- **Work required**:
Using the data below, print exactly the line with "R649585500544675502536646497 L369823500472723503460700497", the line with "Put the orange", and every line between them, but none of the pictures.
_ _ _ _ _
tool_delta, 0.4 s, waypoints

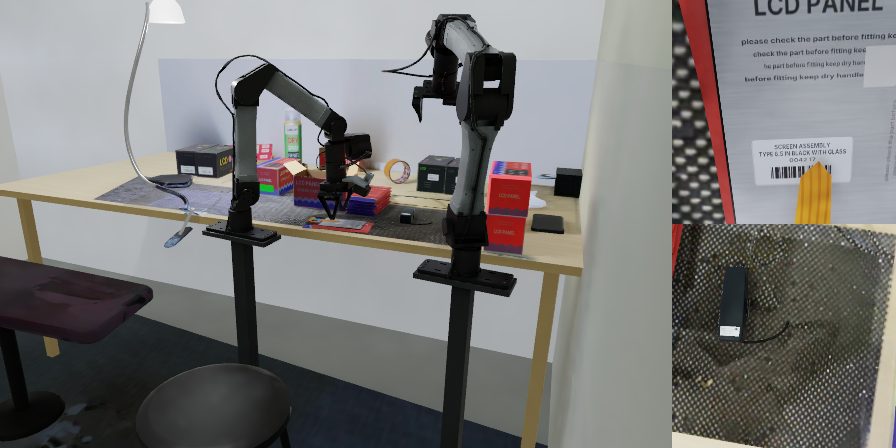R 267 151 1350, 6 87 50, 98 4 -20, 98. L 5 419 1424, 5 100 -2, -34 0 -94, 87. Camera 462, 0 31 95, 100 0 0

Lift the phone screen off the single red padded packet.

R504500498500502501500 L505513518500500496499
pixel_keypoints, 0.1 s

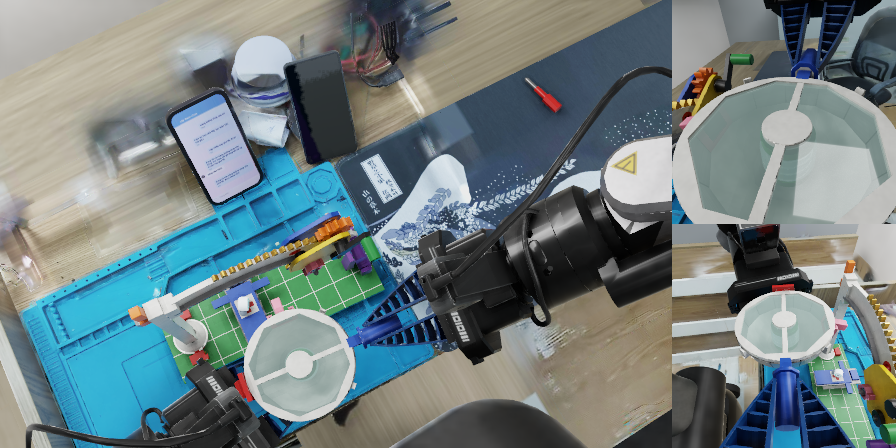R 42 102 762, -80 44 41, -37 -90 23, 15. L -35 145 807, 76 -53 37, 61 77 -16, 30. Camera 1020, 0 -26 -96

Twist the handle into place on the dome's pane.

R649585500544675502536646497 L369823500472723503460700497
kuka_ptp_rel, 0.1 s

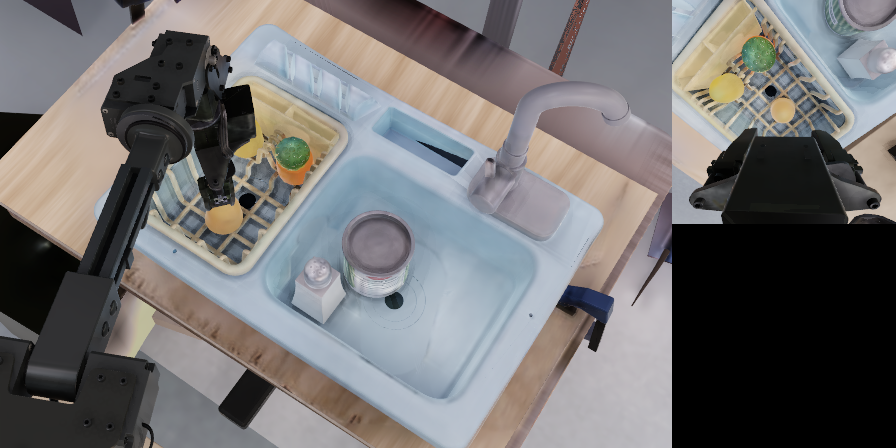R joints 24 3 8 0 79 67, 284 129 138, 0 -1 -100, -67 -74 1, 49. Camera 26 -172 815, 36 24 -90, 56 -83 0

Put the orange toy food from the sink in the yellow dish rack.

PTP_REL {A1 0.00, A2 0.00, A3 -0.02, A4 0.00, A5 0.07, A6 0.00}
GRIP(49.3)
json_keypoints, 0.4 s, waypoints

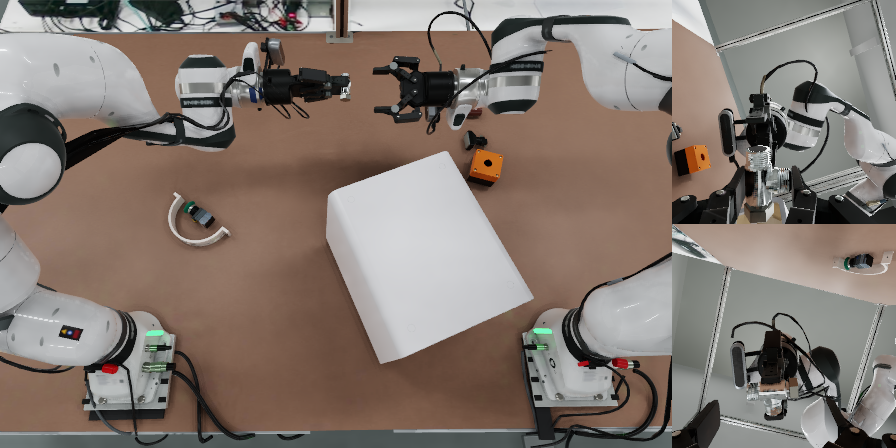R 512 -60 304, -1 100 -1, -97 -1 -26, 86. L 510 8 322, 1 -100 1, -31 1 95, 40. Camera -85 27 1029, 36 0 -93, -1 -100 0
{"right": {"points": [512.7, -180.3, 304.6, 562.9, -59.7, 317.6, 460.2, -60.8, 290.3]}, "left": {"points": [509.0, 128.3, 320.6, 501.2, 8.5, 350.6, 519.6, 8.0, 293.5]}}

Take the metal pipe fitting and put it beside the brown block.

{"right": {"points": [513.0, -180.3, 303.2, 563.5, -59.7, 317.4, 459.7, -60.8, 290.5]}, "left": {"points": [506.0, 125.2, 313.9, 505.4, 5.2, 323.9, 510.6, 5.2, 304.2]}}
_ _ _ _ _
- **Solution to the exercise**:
R649585500544675502536646497 L369823500472723503460700497
kuka_ptp_rel, 0.1 s

R joints 24 3 8 0 79 67, 284 129 138, 0 -1 -100, -67 -74 1, 49. Camera 26 -172 815, 36 24 -90, 56 -83 0

Put the orange toy food from the sink in the yellow dish rack.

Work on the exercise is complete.